Body Composition: The Calorie Framework

Your body composition is determined by calories in versus calories out, modified by macronutrient ratios and training stimulus. To get lean (and reveal the face card hiding under face fat), you need a sustained caloric deficit. To build muscle, you need a slight surplus. You cannot optimally do both at the same time unless you are a beginner or returning after a long break.

Cutting: eat 300-500 calories below your maintenance level. Maintenance is roughly bodyweight in pounds multiplied by 14-16, depending on activity level. Track for two weeks, weigh yourself daily, and average the weekly number. If you are losing 0.5-1 pound per week, the deficit is working. Faster than that and you are likely losing muscle. Slower and you need to tighten the deficit.

Bulking: eat 200-300 calories above maintenance. More than that and you gain unnecessary fat that you will have to cut later. The "dreamer bulk" where guys eat everything in sight and gain 30 pounds is NPC behavior. Lean bulking means gaining 2-3 pounds per month, mostly muscle, with minimal fat accumulation.

Skin-Friendly Nutrition

What you eat directly affects your skin quality. High-glycemic foods (white bread, sugary drinks, processed snacks) spike insulin, which increases sebum production and inflammation, which causes breakouts. Dairy has a documented association with acne in some individuals, particularly skim milk. If you are running a clean SkinMaxx protocol but still breaking out, examine your diet before blaming your products.

Anti-inflammatory foods support skin clarity: fatty fish (salmon, sardines) for omega-3s, berries and leafy greens for antioxidants, nuts and seeds for vitamin E, sweet potatoes for beta-carotene. Hydration matters more than most guys realize.
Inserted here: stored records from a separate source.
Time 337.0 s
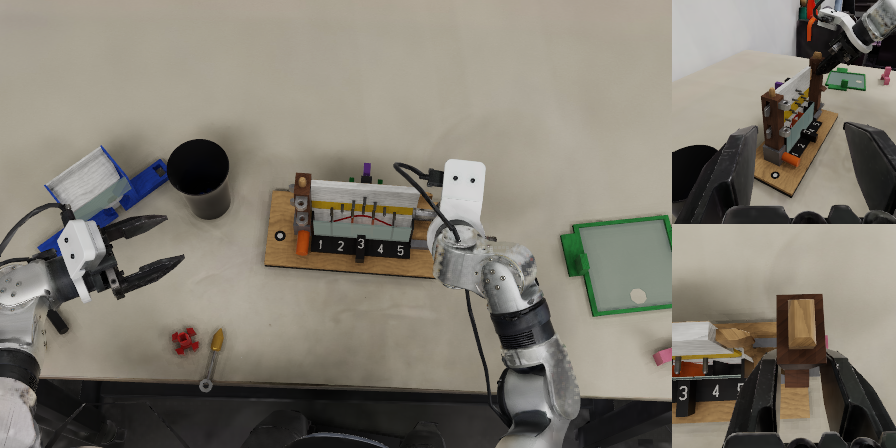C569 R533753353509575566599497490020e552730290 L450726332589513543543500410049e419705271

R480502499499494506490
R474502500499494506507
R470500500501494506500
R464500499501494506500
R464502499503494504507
Dehydrated skin looks dull, shows fine lines more prominently, and heals slower. Aim for half your bodyweight in ounces of water per day as a baseline. More if you train hard or live in a hot climate.

The Micronutrient Stack

Most guys obsess over macros and ignore micros entirely. These micronutrients directly impact how you look and feel: Vitamin D (most people are deficient, supports testosterone production and immune function, 2000-5000 IU daily), Zinc (supports skin repair, immune function, and testosterone, 15-30mg daily), Magnesium glycinate (improves sleep quality, reduces cortisol, supports over 300 enzymatic processes, 200-400mg before bed), Omega-3 fatty acids (anti-inflammatory, supports skin hydration and brain function, 2-3g EPA/DHA daily from fish oil).
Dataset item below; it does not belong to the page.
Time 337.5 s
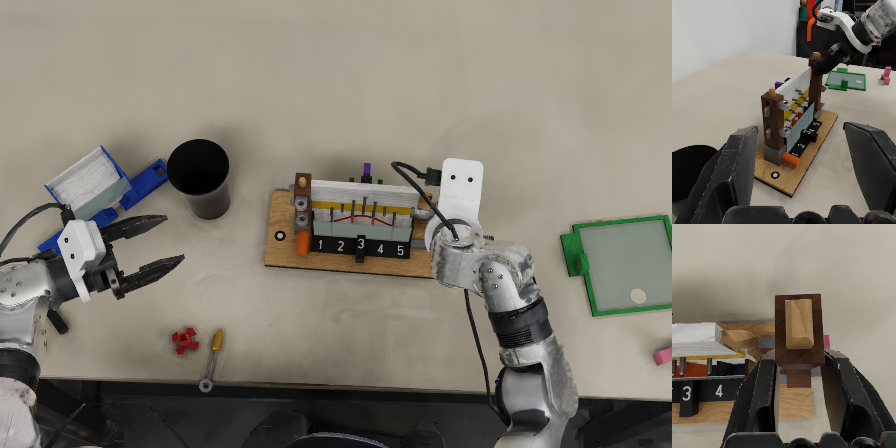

Creatine deserves special mention. Beyond its well-documented effects on strength and muscle performance, emerging research suggests creatine supports skin hydration, cognitive function, and cellular energy production. 5 grams daily, every day, no loading phase necessary, no cycling required. It costs roughly $0.12 per day and is the most researched supplement in existence. If you are not taking creatine, you are leaving gains on the table across multiple domains.

The Execution Layer

The best diet is the one you actually follow. Meal prep on Sunday for the week: cook protein in bulk, prepare carb sources (rice, potatoes, oats), wash and cut vegetables. Having food ready eliminates the decision fatigue that leads to ordering pizza at 9 PM. You do not need to eat the same thing every day. You need the same caliber of food available every day. When good options are accessible, you choose them. When they are not, you default to whatever is fastest, and that is usually garbage. FoodMaxx is not about perfection. It is about building a system where the default choice is the right choice, and the occasional deviation does not derail your progress.